Все это кажется невероятным: ведь в сознании
современного цивилизованного человека наивная мифология, а уж тем более
астрология не имеют никакого отношения к подлинной науке и ассоциируются скорее
с псевдомедициной, с повсеместно рекламируемым шарлатанством (типа «Василиса,
народная целительница в пятом поколении, снимает порчу и сглаз за три сеанса»).
Однако обвинить Щеклика в шарлатанстве невозможно: здесь мы имеем дело скорее с
новым пониманием медицины, выходящим за рамки поиска эффективных способов
фармакологического воздействия на больной организм.
Немецкий врач XVI века Парацельс утверждал, что врач полнее откроется пациенту, если будет помнить о господствующей во
вселенной духовной связи всех вещей.
Вселенную он воспринимал как живое существо, все элементы которого
взаимосвязаны, как и в человеческом организме. И Платон, и Аристотель, — пишет Щеклик, — глядя на звезды и планеты, видели животных, а богов помещали в
категорию живых существ, наряду с птицами, рыбами и земными тварями. Древние
упорно искали единство в мире, будучи уверены, что, вопреки видимости, у вещей
есть общая черта, которая объединяет их подобно падающей с небес сети Ананке.
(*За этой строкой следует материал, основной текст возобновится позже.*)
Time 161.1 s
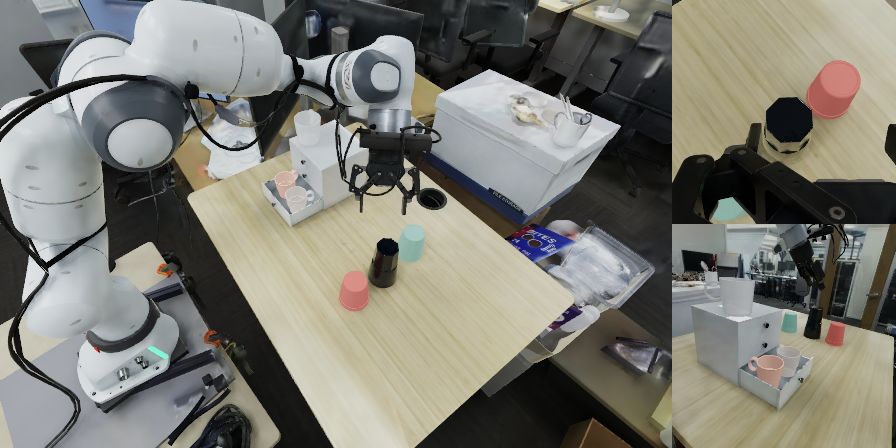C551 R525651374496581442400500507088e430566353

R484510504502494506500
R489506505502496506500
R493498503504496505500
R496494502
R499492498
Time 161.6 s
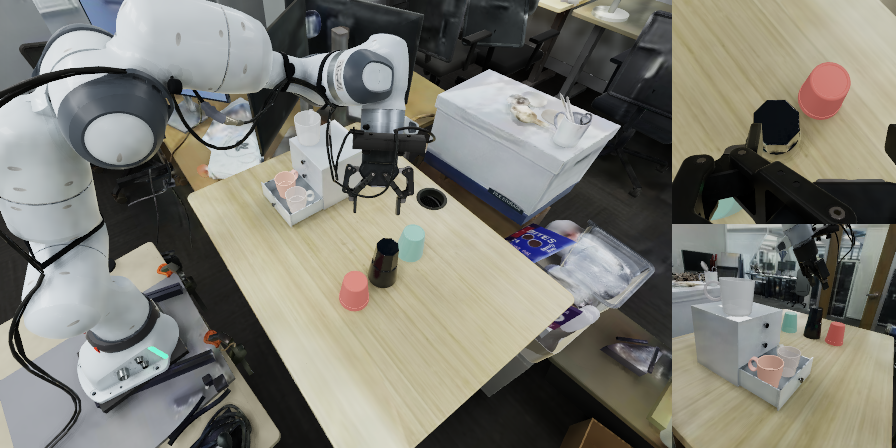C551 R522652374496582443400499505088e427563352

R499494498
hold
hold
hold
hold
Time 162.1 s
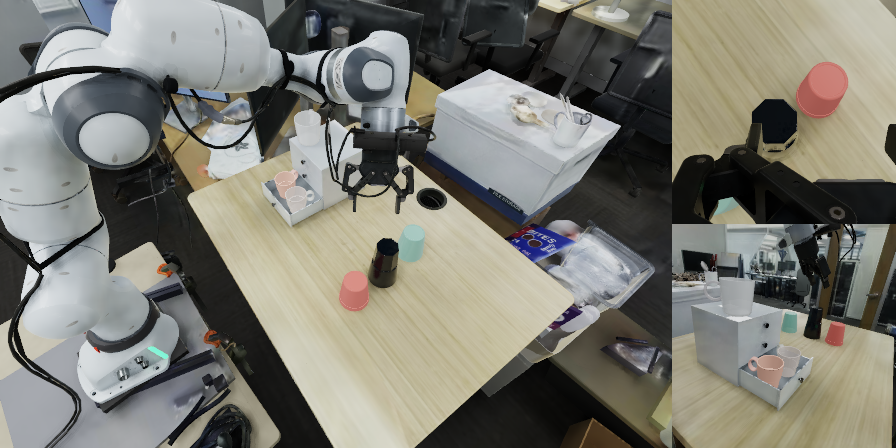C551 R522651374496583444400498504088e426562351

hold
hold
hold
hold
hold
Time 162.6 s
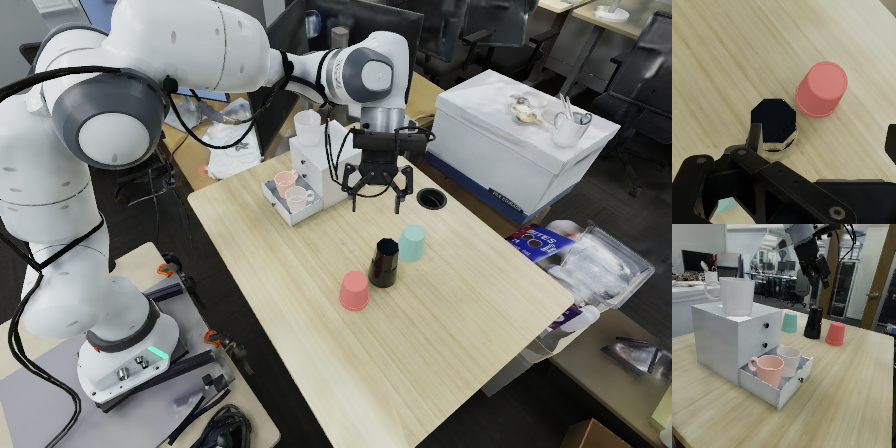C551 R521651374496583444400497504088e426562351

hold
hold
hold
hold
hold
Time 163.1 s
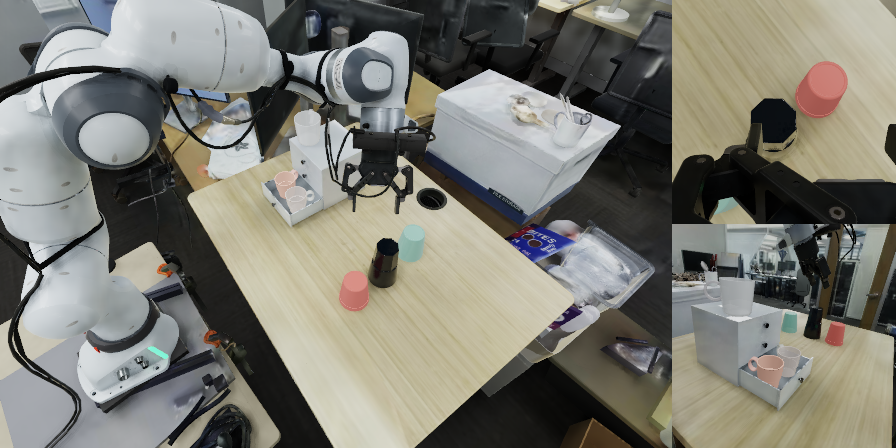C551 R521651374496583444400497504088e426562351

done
А греческая мифология, как писал Иосиф Бродский, — наиболее здравое из доступных представлений о ткани существования с ее
дырами, пятнами и каймой, теряющейся в темноте.
Несмотря на все успехи рациональной науки, мир в
своей основе продолжает оставаться грандиозной и непознаваемой загадкой. И одна
из самых сложных составляющих этой загадки — человеческий организм. Шестьсот
лет назад Петрарка утверждал, что если
взять тысячу людей, страдающих одной и той же болезнью, и половину из них
отдать в руки врача, а половину оставить на произвол судьбы, то у последних
будет больше шансов поправиться. С тех пор положение дел улучшилось, но ненамного. И хотя «Катарсис» Щеклика
трудно считать принципиальным прорывом в выходе на новый уровень медицины, но
это, безусловно, шаг в правильном направлении.
При остро
протекающей болезни рано или поздно наступает кризис. Он проявляется бурно, но
при этом организм избавляется от вредных элементов, очищается. Этому
сопутствует эмоциональный стресс. Возникает ощущение, что болезнь отступает, а
затем приходит уверенность, что больше она не вернется. Внезапно «мир предстает
в ином свете». <…> Это состояние проявляется уверенно, ясно и отчетливо,
как в тот краткий миг, когда перед преодолевшим болезнь открывается vita nuova.